I have an Elasticsearch cluster in AWS and was alerted that the clusters minimum storage space was around 2gb. Before just upgrading the storage on each node I decided to dig a little deeper. For reference the cluster has 8 nodes with 35gb storage on each node. I am struggling to understand why the FreeStorageSpace metric for each node (and minimum FreeStorageSpace metric for the cluster) do not align.
Viewing Free storage space per node on the ES instance health tab:
When I cat/allocation:
Ultimately I am trying to decide whether the available storage space on my nodes reporting the least amount of storage space left is 2gb as per Cloudwatch metrics or 8.8gb as per the cat allocation api - This will help me decide how to scale. I understand that Amazon ES reserves a percentage of the storage space on each instance for internal operations but would assume this would reduce the disk.avail
in the image above.

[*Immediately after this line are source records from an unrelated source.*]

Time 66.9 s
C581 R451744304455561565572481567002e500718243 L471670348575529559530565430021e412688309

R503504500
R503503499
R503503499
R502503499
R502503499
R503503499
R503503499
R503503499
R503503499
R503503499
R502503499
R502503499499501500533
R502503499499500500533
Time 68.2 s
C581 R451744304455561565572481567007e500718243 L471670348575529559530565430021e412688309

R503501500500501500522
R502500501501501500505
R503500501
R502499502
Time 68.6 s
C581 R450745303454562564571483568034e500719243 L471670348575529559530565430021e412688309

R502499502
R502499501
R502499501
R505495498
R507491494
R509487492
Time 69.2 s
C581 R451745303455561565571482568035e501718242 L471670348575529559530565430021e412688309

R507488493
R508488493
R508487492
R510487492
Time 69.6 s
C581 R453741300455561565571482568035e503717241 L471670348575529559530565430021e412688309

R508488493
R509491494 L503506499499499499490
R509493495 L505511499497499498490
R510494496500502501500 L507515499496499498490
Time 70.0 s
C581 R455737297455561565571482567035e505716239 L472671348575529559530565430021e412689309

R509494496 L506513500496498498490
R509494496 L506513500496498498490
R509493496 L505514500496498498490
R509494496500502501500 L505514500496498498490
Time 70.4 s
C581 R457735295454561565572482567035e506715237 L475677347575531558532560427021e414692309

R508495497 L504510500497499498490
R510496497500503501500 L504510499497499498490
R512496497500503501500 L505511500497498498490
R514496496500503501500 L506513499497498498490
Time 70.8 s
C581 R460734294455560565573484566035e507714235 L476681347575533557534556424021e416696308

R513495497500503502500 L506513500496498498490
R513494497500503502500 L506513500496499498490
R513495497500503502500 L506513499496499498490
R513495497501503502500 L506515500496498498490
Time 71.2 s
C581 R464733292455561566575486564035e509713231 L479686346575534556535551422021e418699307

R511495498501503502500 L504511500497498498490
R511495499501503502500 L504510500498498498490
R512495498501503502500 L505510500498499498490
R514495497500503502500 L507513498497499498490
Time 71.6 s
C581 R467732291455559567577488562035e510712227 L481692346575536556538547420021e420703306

Any insights into why these aren't lining up would be fantastic.
This is because AWS Elasticsearch being a managed services, has its own storage overhead.
From AWS Documentation:
Operating system reserved space: By default, Linux reserves 5% of the file system for the root user for critical processes, system recovery, and to safeguard against disk fragmentation problems.
Amazon ES overhead: Amazon ES reserves 20% of the storage space of each instance (up to 20 GiB) for segment merges, logs, and other internal operations.
There are two metrics to view your free storage:
FreeStorageSpace CW Metric - This will incorporate the overhead and show the actual space available to the end user.
From AWS Documentation for FreeStorageSpace:
FreeStorageSpace will always be lower than the value that the Elasticsearch _cluster/stats API provides. Amazon ES reserves a percentage of the storage space on each instance for internal operations.
Elasticsearch API's - Since these are native Elasticsearch api's, they will display the raw space available which will be higher than the actual space.